A SIGNIFICANT communications programme launches this month around the phased migration of services from existing Glasgow hospitals. This high-profile public information campaign supplements the staff communications that have been ongoing for many months, but are being significantly ramped up as we approach the move.
Radio Clyde 1 and Clyde 2 advertising, featuring a number of tailored public information messages, began on 30 March and will run through till mid-June. These ads will give clear site-specific information and direct listeners to a web resource where more detailed information can be accessed.
Health News is being revamped from a 12-page tabloid newspaper into a 16-page magazine format. The first issue of this new-style magazine will be printed on 15 April and will be dedicated to acute hospital changes.

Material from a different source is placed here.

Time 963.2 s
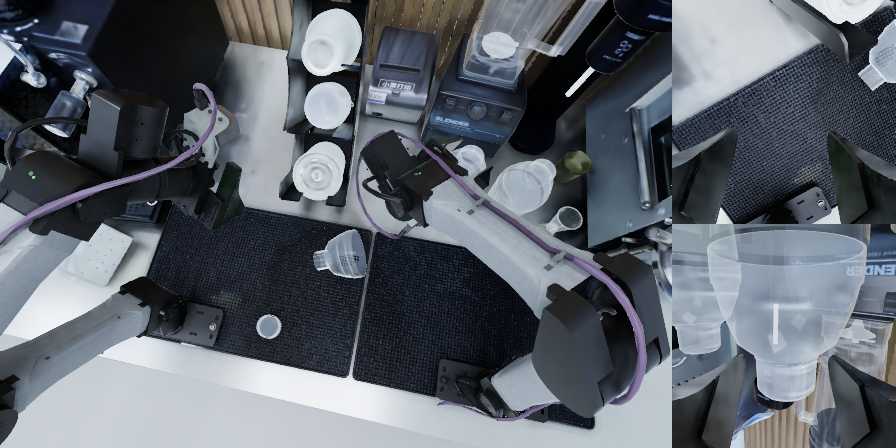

It will promote the wonderful new hospitals and detail how patients should access NHS services following the closure of old sites and the opening of the new ones.
This magazine will be inserted inside every issue of The Herald and the Evening Times, but will also be made available in every pharmacy in Greater Glasgow and throughout all Greater Glasgow and Clyde hospitals for staff and the public.
A special eight-page Public Information booklet detailing changes to acute hospital provision is being sent to every household in our health board area (that’s 561,000 homes). Royal Mail will deliver them in the week beginning 11 May.
Key to all our messaging is signposting people to a newly developed web portal that will sit on our website www.nhsggc.org.uk featuring detailed information and links to travel details; a campus guide, including parking and drop-off points, and, importantly, an interactive digital feature enabling users to key in a postcode and be told what A&E or Minor Injury Unit they should use.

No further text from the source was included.